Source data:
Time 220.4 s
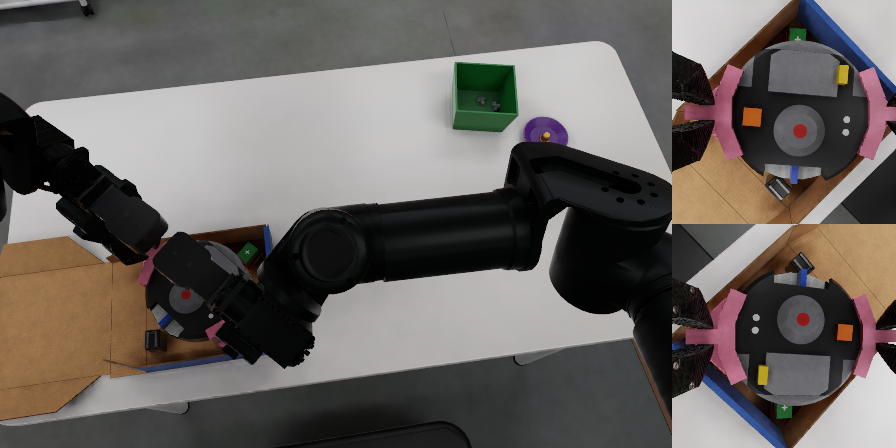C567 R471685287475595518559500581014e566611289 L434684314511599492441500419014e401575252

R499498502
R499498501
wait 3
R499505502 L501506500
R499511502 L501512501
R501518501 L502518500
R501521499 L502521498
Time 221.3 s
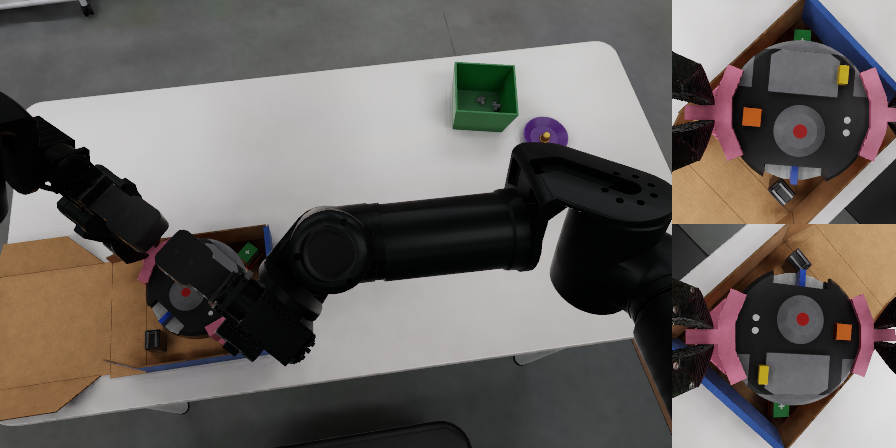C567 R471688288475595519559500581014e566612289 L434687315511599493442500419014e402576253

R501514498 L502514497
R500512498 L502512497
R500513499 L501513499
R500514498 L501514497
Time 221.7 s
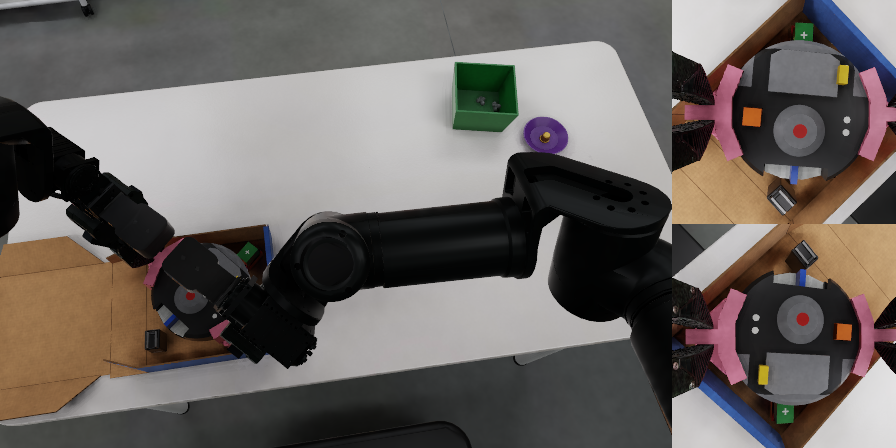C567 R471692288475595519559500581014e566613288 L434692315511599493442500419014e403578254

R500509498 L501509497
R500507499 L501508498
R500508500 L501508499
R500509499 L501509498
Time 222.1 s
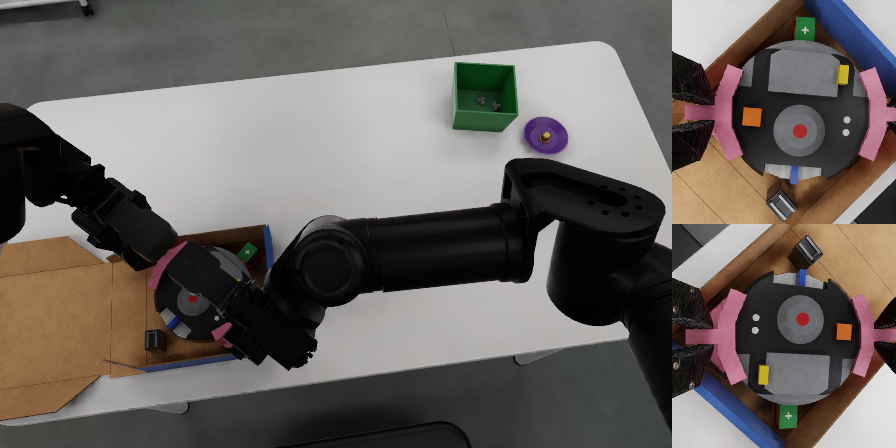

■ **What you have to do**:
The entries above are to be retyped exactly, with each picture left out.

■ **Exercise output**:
Time 220.4 s
C567 R471685287475595518559500581014e566611289 L434684314511599492441500419014e401575252

R499498502
R499498501
wait 3
R499505502 L501506500
R499511502 L501512501
R501518501 L502518500
R501521499 L502521498
Time 221.3 s
C567 R471688288475595519559500581014e566612289 L434687315511599493442500419014e402576253

R501514498 L502514497
R500512498 L502512497
R500513499 L501513499
R500514498 L501514497
Time 221.7 s
C567 R471692288475595519559500581014e566613288 L434692315511599493442500419014e403578254

R500509498 L501509497
R500507499 L501508498
R500508500 L501508499
R500509499 L501509498
Time 222.1 s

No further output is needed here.